Dalam video berdurasi sekitar 10 detik itu, pria itu semula berpegangan pada daun jendela. Lantas, ia melepas (atau terlepas) pegangannya sehingga terjatuh dan membentur cor beton di dasar gedung.
Belakangan dipastikan, pria yang jatuh dari lantai tiga kamar sebuah hotel di Argentina tersebut adalah Liam Payne.
Sempat dilarikan ke rumah sakit, Liam Payne akhirnya mengembuskan napas terakhir akibat cedera yang dideritanya akibat terjatuh. Kasus kematian Liam dibenarkan pihak Kepolisian setempat.
Penyebab kematiannya belum diumumkan dengan pasti. Namun, pihak kepolisian kini tengah melalui proses autopsi untuk penyelidikan lebih lanjut.
Pihak Kepolisian Buenos Aires sendiri mengaku mendapatkan laporan tentang ‘seorang pria agresif dalam pengaruh obat-obatan atau alkohol’.
Payne dilaporkan mengalami cedera yang serius dan berakibat fatal.
Sedang Melalui Masa Sulit
Liam Payne dikabarkan tengah melalui masa krisis sebelum meninggal dunia pada Kamis (17/10).

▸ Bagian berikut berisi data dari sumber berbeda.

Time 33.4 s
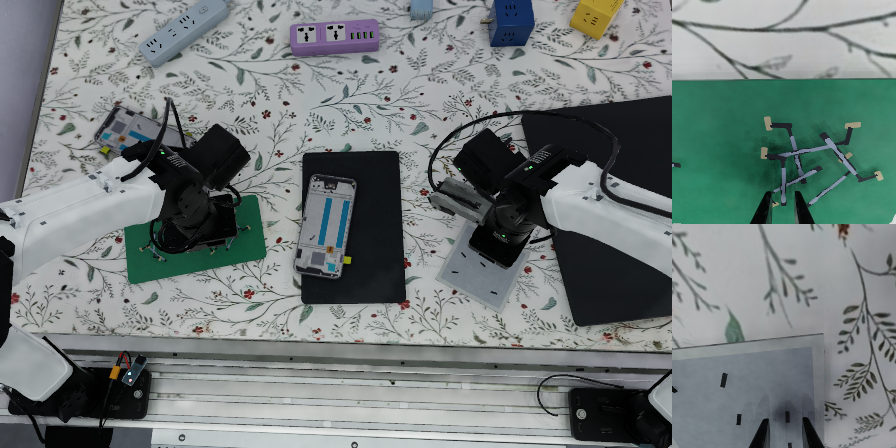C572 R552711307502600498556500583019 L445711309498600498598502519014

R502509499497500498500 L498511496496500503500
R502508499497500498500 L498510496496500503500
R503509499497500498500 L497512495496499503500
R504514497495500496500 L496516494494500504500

Seorang sumber yang mengenal Payne mengatakan bahwa eks personel One Direction itu tengah melalui tahun-tahun terakhir hidupnya dalam sebuah krisis.
“Liam telah mengalami siklus perilaku yang merusak dalam waktu yang lama,” ujar sumber yang tak disebutkan namanya pada Page Six.
“Dia terbuka tentang perjuangannya, tetapi terkadang mencoba untuk meremehkannya. Setan-setan yang ada dalam dirinya jauh lebih buruk daripada yang dia akui,” tambahnya.
Karier Liam Payne
Musisi kelahiran 1993 itu memulai kariernya setelah mengikuti ajang pencarian bakat The X Factor pada tahun 2008. Para juri kemudian menyatukannya dengan Harry Styles, Zayn Malik, Niall Horan, dan Louis Tomlinson untuk membentuk One Direction.
Boyband ini telah merilis empat album studi yang sukses hingga mengumpulkan fanbase yang kuat secara global.
Setelah merilis album terakhir Made in the AM pada tahun 2016 tanpa Zayn Malik, One Direction mengumumkan hiatus tanpa batas waktu, namun tidak bubar.
Payne sendiri sempat mengumumkan tengah menggarap album solo pada tahun yang sama, mengikuti jejak anggota band lainnya.
Terkait Cedera akibat Terjatuh dari Ketinggian
Secara global, jatuh merupakan masalah kesehatan masyarakat yang utama. Diperkirakan ada 684 ribu kasus jatuh yang berakibat fatal terjadi setiap tahun, menjadikannya penyebab kematian akibat cedera tak disengaja terbanyak kedua, setelah cedera lalu lintas jalan raya.
Dikutip dari Organisasi Kesehatan Dunia (WHO), lebih dari 80 persen kematian akibat jatuh terjadi di negara-negara berpenghasilan rendah dan menengah, dengan wilayah pasifik Barat dan Asia Tenggara menyumbang 60 persen dari kematian ini. Beberapa cedera yang dapat terjadi akibat terjatuh, di antaranya:
Memar dan terkilir. Ini termasuk cedera yang paling ringan. Meskipun tidak mengancam jiwa, cedera ini dapat menyebabkan ketidaknyamanan yang signifikan dan waktu istirahat kerja.
Fraktur. Tulang yang sering patah meliputi pergelangan tangan, pergelangan kaki, dan tulang rusuk. Cedera ini bisa parah dan memerlukan waktu pemulihan yang lama.
Cedera kepala dan tulang belakang dapat menyebabkan kecacatan jangka panjang, termasuk kelumpuhan atau kerusakan otak, dan bisa juga berakhir dengan kematian akibat seriusnya cedera.